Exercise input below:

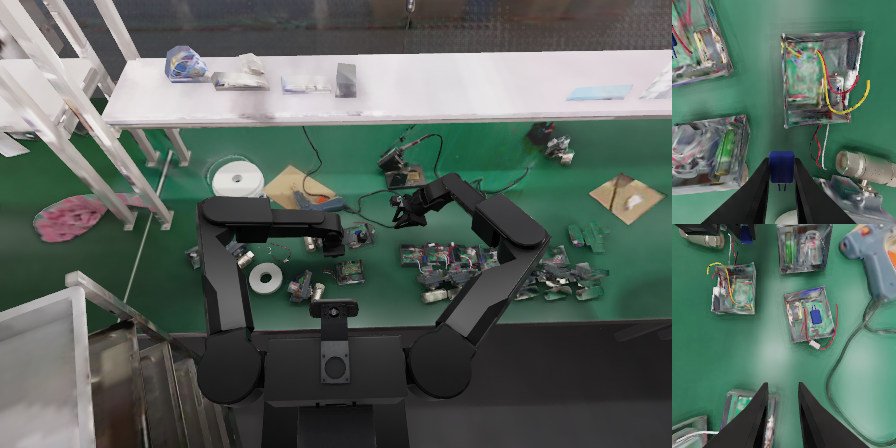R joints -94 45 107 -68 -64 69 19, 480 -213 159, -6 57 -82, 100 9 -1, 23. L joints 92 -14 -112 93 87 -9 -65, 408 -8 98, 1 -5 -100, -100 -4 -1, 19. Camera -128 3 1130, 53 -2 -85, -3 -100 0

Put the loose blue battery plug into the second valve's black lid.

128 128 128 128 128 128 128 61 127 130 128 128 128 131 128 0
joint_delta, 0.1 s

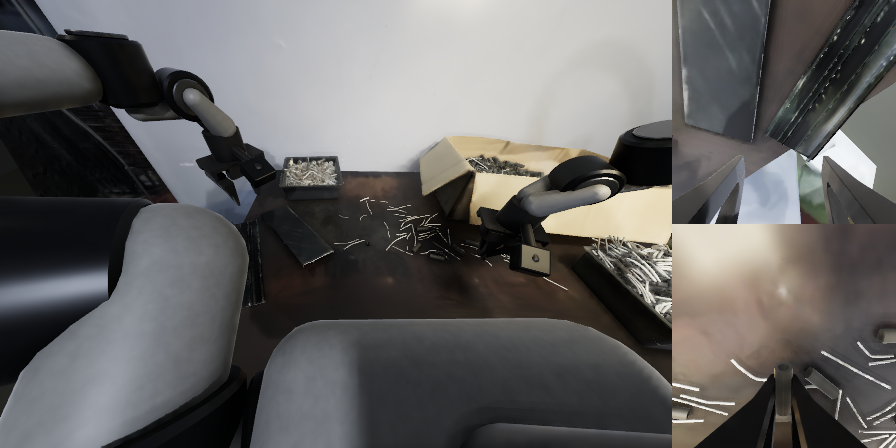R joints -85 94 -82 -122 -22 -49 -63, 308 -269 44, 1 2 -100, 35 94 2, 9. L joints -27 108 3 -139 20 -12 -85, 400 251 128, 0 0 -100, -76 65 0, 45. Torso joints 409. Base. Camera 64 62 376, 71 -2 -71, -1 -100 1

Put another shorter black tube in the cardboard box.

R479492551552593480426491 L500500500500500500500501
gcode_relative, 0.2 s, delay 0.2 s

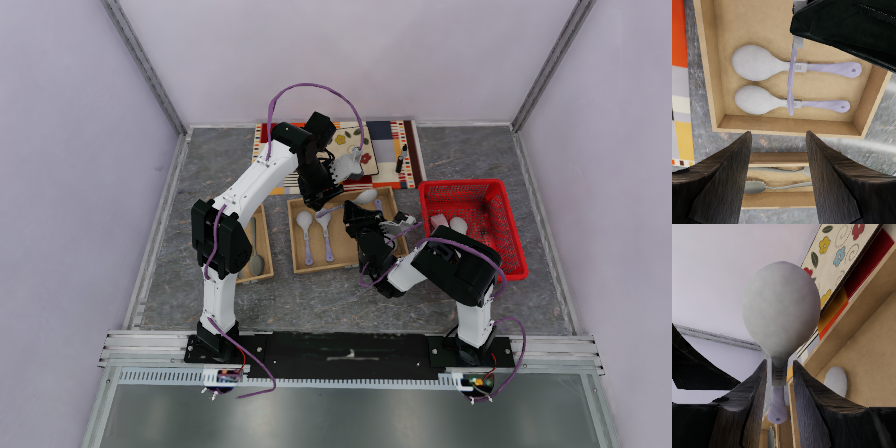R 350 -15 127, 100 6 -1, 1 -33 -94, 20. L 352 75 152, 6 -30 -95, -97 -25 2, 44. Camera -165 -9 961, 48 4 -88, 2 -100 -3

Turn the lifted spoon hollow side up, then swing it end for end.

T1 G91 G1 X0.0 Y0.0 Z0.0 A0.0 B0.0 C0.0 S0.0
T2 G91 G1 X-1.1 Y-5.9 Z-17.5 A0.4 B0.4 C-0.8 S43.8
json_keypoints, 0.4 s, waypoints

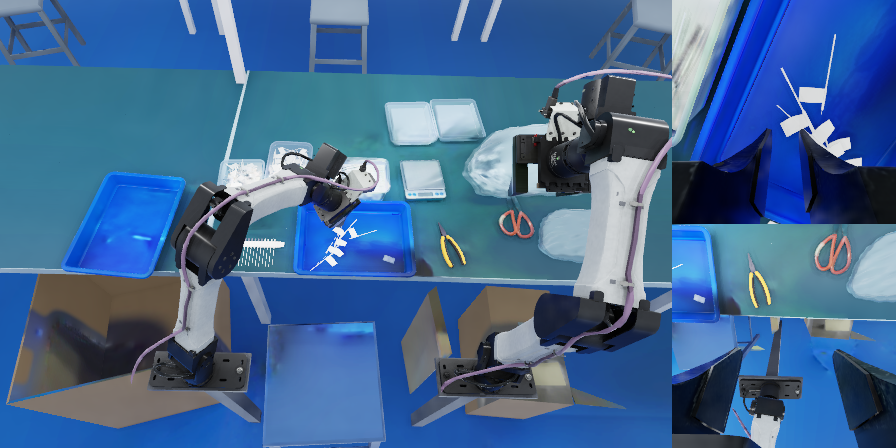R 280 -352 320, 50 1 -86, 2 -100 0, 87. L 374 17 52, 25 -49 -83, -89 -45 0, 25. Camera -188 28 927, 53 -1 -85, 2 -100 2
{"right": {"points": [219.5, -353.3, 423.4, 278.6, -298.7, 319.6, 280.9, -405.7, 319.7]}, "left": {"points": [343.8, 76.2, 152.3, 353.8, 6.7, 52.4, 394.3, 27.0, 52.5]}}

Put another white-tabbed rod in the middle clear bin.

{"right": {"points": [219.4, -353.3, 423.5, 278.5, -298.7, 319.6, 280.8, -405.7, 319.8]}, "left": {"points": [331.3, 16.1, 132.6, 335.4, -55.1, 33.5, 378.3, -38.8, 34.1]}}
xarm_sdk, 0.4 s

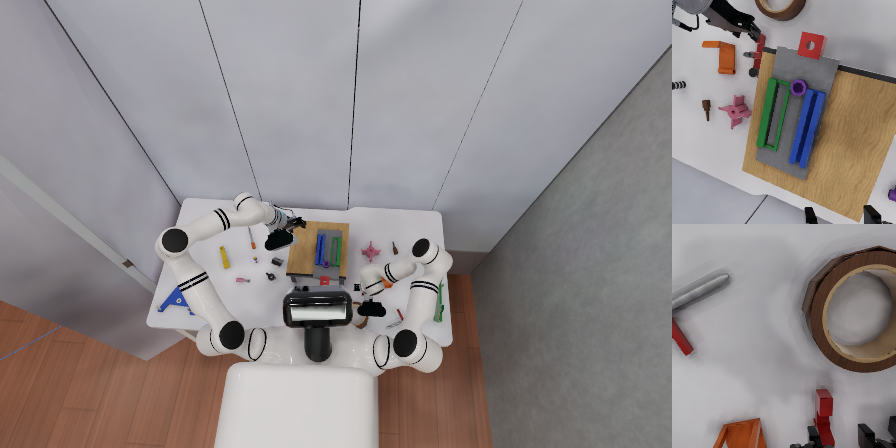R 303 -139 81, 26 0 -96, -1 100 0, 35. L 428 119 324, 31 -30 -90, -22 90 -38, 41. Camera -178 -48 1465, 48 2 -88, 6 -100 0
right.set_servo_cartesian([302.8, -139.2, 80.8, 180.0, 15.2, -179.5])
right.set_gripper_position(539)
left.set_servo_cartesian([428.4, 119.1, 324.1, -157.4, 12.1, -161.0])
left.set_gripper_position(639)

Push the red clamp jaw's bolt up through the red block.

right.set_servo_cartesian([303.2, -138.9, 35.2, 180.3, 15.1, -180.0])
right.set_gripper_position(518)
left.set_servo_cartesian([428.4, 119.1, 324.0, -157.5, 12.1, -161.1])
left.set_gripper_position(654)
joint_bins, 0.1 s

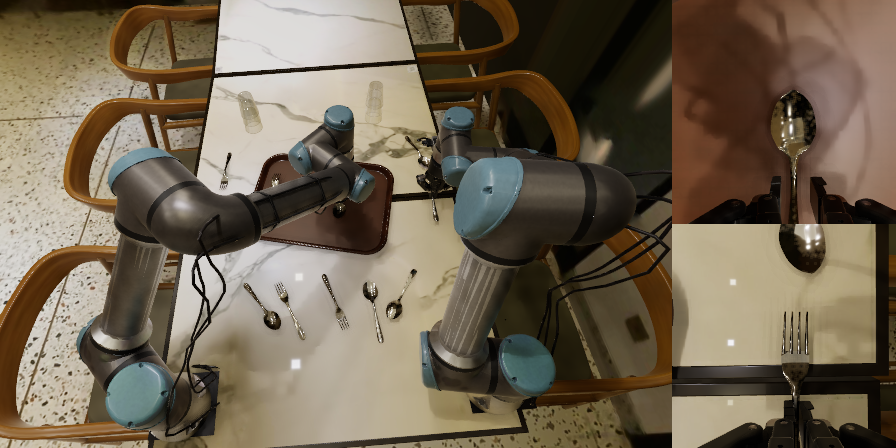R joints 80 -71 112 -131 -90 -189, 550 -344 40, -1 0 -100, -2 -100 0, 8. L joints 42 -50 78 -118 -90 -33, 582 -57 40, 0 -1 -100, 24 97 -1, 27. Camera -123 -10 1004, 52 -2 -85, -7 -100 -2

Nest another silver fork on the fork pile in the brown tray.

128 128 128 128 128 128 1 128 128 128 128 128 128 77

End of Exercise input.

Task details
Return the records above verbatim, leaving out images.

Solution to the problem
R joints -94 45 107 -68 -64 69 19, 480 -213 159, -6 57 -82, 100 9 -1, 23. L joints 92 -14 -112 93 87 -9 -65, 408 -8 98, 1 -5 -100, -100 -4 -1, 19. Camera -128 3 1130, 53 -2 -85, -3 -100 0

Put the loose blue battery plug into the second valve's black lid.

128 128 128 128 128 128 128 61 127 130 128 128 128 131 128 0
joint_delta, 0.1 s

R joints -85 94 -82 -122 -22 -49 -63, 308 -269 44, 1 2 -100, 35 94 2, 9. L joints -27 108 3 -139 20 -12 -85, 400 251 128, 0 0 -100, -76 65 0, 45. Torso joints 409. Base. Camera 64 62 376, 71 -2 -71, -1 -100 1

Put another shorter black tube in the cardboard box.

R479492551552593480426491 L500500500500500500500501
gcode_relative, 0.2 s, delay 0.2 s

R 350 -15 127, 100 6 -1, 1 -33 -94, 20. L 352 75 152, 6 -30 -95, -97 -25 2, 44. Camera -165 -9 961, 48 4 -88, 2 -100 -3

Turn the lifted spoon hollow side up, then swing it end for end.

T1 G91 G1 X0.0 Y0.0 Z0.0 A0.0 B0.0 C0.0 S0.0
T2 G91 G1 X-1.1 Y-5.9 Z-17.5 A0.4 B0.4 C-0.8 S43.8
json_keypoints, 0.4 s, waypoints

R 280 -352 320, 50 1 -86, 2 -100 0, 87. L 374 17 52, 25 -49 -83, -89 -45 0, 25. Camera -188 28 927, 53 -1 -85, 2 -100 2
{"right": {"points": [219.5, -353.3, 423.4, 278.6, -298.7, 319.6, 280.9, -405.7, 319.7]}, "left": {"points": [343.8, 76.2, 152.3, 353.8, 6.7, 52.4, 394.3, 27.0, 52.5]}}

Put another white-tabbed rod in the middle clear bin.

{"right": {"points": [219.4, -353.3, 423.5, 278.5, -298.7, 319.6, 280.8, -405.7, 319.8]}, "left": {"points": [331.3, 16.1, 132.6, 335.4, -55.1, 33.5, 378.3, -38.8, 34.1]}}
xarm_sdk, 0.4 s

R 303 -139 81, 26 0 -96, -1 100 0, 35. L 428 119 324, 31 -30 -90, -22 90 -38, 41. Camera -178 -48 1465, 48 2 -88, 6 -100 0
right.set_servo_cartesian([302.8, -139.2, 80.8, 180.0, 15.2, -179.5])
right.set_gripper_position(539)
left.set_servo_cartesian([428.4, 119.1, 324.1, -157.4, 12.1, -161.0])
left.set_gripper_position(639)

Push the red clamp jaw's bolt up through the red block.

right.set_servo_cartesian([303.2, -138.9, 35.2, 180.3, 15.1, -180.0])
right.set_gripper_position(518)
left.set_servo_cartesian([428.4, 119.1, 324.0, -157.5, 12.1, -161.1])
left.set_gripper_position(654)
joint_bins, 0.1 s

R joints 80 -71 112 -131 -90 -189, 550 -344 40, -1 0 -100, -2 -100 0, 8. L joints 42 -50 78 -118 -90 -33, 582 -57 40, 0 -1 -100, 24 97 -1, 27. Camera -123 -10 1004, 52 -2 -85, -7 -100 -2

Nest another silver fork on the fork pile in the brown tray.

128 128 128 128 128 128 1 128 128 128 128 128 128 77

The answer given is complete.